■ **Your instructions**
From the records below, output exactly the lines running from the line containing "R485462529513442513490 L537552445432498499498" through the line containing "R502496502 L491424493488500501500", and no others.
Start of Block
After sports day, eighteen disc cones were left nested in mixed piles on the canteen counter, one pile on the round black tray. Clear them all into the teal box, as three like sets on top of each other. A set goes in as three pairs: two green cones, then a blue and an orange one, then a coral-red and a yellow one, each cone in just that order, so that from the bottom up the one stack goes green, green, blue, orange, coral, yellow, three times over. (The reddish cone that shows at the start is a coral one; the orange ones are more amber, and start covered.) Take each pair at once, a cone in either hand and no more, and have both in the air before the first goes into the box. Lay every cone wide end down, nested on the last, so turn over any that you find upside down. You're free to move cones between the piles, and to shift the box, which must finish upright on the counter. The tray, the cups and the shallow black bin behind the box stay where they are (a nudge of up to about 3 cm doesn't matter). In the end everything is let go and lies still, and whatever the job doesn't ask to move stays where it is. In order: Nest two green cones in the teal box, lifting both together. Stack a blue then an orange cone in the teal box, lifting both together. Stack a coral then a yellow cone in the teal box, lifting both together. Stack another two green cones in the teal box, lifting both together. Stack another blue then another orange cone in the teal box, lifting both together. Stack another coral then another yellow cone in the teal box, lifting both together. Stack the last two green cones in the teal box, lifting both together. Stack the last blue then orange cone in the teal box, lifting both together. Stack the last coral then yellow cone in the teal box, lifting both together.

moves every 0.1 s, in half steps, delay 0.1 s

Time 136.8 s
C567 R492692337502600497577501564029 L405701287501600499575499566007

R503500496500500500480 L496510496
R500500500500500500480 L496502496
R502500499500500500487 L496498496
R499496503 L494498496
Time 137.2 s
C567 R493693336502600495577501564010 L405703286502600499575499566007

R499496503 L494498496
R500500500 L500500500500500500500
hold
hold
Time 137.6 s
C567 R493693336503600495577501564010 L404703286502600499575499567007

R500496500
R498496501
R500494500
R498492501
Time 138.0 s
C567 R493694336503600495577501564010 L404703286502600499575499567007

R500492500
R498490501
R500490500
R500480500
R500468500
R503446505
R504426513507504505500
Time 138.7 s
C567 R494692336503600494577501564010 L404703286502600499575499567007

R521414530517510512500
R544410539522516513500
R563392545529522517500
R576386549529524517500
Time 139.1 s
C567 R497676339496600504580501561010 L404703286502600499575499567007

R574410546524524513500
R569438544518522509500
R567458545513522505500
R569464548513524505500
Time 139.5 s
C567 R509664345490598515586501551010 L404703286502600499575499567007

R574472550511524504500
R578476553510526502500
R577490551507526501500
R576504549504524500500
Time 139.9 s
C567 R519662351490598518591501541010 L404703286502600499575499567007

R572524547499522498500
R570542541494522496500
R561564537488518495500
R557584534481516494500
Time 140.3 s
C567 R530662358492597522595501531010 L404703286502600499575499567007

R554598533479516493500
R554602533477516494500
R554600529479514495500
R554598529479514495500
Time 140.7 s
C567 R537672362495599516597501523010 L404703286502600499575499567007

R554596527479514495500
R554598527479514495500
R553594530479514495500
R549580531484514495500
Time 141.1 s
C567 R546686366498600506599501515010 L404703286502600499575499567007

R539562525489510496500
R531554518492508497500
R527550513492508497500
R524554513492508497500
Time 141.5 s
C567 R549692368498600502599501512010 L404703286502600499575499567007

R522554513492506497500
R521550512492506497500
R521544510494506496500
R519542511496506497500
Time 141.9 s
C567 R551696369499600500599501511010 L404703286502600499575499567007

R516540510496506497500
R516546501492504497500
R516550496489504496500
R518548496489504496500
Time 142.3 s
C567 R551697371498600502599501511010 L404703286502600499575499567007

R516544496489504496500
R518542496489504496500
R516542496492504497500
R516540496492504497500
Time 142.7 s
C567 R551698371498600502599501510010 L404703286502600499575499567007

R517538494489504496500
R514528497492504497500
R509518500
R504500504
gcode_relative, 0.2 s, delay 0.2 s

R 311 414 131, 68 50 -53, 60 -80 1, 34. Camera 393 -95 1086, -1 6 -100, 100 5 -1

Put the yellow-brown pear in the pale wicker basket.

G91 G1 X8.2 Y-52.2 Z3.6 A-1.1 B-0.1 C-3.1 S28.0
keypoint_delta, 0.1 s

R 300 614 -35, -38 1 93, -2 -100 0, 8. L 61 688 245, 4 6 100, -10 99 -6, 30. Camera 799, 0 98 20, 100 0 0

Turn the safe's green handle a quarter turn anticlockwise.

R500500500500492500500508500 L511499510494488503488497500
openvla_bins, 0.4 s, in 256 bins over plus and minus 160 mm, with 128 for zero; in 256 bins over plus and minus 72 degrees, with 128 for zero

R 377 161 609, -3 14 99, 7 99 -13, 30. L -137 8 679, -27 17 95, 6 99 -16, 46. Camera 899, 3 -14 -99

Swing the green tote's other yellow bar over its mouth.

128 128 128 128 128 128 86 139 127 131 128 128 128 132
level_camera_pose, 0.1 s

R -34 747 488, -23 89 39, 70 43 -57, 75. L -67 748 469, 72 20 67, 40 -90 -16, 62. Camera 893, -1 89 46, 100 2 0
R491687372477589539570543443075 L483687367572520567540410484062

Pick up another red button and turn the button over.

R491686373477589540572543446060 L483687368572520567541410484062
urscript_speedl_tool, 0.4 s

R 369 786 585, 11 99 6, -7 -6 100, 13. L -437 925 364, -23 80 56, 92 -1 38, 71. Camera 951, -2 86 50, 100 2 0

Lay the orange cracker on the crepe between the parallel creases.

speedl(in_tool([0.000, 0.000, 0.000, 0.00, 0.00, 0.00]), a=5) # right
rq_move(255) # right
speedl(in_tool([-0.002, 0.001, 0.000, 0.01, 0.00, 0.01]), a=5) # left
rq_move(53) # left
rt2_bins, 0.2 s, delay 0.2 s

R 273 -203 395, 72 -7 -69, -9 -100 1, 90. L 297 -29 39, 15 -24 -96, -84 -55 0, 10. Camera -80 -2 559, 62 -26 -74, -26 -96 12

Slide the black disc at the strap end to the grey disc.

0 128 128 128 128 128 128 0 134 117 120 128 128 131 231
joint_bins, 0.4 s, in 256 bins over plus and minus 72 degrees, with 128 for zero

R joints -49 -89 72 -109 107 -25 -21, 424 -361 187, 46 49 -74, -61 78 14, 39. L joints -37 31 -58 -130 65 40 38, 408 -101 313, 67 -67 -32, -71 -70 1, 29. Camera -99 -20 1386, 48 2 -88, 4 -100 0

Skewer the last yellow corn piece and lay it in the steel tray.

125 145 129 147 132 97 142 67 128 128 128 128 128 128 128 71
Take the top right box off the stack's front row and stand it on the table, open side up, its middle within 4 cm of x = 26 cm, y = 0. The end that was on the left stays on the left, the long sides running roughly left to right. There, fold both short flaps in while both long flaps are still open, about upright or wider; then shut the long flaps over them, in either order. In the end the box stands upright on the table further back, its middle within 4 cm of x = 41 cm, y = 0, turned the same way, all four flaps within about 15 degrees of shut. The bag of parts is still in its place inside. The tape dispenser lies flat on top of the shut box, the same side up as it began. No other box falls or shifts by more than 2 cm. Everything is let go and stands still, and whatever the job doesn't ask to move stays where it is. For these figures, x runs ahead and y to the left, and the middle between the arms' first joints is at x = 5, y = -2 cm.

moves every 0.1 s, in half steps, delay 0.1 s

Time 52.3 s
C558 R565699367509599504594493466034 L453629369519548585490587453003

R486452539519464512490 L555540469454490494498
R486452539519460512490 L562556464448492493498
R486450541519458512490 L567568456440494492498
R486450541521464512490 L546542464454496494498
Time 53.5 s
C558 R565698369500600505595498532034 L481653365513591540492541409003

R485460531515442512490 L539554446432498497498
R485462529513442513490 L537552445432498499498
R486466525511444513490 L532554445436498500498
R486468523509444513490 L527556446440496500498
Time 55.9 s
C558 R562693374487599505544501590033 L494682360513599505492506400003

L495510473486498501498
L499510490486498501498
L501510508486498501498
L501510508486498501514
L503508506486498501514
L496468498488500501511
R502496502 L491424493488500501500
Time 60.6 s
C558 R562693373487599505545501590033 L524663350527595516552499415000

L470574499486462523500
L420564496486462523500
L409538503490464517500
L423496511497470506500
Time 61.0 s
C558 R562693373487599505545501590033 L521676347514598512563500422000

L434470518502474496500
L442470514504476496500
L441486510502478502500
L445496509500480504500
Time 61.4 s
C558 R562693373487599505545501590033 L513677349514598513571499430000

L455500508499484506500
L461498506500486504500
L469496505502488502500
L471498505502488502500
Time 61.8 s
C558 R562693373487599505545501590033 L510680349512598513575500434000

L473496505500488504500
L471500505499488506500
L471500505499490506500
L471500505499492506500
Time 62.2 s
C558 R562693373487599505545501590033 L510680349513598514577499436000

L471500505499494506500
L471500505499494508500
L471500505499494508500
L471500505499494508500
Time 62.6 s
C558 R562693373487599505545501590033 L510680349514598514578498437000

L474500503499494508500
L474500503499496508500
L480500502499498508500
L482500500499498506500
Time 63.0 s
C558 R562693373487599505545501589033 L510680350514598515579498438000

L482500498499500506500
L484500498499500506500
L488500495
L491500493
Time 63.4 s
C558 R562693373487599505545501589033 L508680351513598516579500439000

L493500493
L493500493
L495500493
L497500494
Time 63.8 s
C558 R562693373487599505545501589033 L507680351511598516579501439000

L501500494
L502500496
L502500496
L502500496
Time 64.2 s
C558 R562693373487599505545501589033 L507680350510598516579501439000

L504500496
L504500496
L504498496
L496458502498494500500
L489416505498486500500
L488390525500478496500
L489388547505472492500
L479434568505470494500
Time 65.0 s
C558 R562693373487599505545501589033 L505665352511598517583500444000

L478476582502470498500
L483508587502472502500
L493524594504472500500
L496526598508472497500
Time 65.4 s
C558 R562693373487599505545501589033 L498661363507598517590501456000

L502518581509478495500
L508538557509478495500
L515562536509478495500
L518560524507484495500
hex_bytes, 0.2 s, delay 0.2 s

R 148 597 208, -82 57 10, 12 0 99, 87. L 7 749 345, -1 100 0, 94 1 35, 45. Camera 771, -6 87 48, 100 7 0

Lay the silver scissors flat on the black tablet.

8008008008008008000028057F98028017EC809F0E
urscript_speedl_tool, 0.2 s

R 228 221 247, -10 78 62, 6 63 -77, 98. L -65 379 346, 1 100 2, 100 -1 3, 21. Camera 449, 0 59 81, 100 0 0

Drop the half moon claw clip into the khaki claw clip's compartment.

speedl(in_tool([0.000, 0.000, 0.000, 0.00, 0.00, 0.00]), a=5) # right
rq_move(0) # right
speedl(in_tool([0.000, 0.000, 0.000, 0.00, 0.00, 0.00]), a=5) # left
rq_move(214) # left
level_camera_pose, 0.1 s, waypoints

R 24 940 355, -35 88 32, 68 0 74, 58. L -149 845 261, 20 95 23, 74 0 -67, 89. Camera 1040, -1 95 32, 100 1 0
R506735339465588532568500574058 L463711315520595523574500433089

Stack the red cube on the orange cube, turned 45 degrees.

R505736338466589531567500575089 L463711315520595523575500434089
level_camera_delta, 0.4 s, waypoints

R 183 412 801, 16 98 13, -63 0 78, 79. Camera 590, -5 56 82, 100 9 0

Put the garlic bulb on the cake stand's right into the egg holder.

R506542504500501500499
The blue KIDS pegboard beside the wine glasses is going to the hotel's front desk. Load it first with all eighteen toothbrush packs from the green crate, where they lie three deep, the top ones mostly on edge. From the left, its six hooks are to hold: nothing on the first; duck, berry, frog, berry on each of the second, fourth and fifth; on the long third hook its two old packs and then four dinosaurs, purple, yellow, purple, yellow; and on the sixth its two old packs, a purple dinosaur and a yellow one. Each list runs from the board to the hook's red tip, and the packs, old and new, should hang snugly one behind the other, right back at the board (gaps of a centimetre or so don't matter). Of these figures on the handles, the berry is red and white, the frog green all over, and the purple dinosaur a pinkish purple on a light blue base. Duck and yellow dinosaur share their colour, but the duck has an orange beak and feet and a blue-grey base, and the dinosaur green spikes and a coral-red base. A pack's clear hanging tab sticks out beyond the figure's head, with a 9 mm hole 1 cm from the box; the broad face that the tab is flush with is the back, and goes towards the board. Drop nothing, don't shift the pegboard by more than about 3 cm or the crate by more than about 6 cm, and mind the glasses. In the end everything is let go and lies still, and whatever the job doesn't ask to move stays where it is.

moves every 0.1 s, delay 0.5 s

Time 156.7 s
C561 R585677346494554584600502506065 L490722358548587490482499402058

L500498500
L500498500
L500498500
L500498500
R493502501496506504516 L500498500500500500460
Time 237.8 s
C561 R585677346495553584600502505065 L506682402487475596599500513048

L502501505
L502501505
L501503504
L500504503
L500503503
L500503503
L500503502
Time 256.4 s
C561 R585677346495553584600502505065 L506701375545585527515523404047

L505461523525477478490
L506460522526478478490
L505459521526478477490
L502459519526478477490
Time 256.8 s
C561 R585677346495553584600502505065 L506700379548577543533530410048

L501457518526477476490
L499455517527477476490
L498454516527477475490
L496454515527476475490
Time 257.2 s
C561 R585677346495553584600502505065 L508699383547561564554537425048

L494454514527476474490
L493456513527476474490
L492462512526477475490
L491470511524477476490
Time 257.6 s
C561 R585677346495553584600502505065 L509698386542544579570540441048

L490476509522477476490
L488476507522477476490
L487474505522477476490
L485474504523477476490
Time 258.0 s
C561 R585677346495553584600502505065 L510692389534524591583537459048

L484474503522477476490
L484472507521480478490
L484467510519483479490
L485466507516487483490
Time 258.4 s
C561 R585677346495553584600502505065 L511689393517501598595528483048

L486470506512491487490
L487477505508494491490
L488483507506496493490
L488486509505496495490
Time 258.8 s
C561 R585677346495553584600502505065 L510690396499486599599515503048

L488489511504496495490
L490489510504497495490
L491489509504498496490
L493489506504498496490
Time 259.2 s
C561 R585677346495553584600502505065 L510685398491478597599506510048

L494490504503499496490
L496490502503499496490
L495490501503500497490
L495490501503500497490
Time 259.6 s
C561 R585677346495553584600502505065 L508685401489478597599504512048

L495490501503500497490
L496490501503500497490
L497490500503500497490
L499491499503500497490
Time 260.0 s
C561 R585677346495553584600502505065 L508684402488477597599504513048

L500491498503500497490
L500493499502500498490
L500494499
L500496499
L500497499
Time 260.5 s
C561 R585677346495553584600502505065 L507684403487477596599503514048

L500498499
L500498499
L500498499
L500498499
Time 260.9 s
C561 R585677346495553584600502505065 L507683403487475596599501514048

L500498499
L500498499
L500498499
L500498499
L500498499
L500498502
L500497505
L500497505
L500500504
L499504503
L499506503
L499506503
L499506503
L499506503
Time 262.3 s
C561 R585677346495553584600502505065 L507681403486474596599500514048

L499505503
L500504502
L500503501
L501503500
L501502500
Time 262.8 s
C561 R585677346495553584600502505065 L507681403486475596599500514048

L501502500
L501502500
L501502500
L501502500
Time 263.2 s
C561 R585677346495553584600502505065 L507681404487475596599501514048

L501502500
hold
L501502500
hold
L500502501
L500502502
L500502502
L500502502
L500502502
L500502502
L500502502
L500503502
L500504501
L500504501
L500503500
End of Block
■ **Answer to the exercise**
R485462529513442513490 L537552445432498499498
R486466525511444513490 L532554445436498500498
R486468523509444513490 L527556446440496500498
Time 55.9 s
C558 R562693374487599505544501590033 L494682360513599505492506400003

L495510473486498501498
L499510490486498501498
L501510508486498501498
L501510508486498501514
L503508506486498501514
L496468498488500501511
R502496502 L491424493488500501500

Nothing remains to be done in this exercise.